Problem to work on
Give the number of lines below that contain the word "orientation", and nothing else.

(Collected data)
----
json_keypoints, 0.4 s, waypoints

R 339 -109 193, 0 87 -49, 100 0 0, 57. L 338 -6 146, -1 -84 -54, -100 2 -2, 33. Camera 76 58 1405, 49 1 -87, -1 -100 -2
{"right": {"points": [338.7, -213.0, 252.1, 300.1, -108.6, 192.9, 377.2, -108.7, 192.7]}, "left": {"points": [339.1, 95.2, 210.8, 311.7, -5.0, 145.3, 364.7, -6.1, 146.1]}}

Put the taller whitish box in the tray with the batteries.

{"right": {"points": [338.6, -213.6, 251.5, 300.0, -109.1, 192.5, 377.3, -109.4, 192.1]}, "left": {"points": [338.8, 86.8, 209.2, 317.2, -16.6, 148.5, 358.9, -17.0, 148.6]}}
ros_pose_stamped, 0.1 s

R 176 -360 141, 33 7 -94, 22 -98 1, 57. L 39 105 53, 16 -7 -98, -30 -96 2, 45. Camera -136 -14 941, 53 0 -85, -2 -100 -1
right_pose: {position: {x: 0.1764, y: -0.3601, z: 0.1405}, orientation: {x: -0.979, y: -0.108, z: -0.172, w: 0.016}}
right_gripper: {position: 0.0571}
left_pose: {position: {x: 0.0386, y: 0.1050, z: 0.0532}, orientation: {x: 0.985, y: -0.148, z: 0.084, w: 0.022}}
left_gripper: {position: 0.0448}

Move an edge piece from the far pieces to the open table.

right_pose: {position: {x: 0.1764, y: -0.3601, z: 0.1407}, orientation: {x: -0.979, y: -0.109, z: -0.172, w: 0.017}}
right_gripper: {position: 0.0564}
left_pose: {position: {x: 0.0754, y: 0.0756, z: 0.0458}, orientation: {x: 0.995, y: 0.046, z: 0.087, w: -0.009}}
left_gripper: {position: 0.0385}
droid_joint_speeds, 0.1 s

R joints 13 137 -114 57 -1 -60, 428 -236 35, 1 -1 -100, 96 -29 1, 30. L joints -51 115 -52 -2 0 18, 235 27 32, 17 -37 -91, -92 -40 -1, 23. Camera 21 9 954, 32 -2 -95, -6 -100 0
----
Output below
4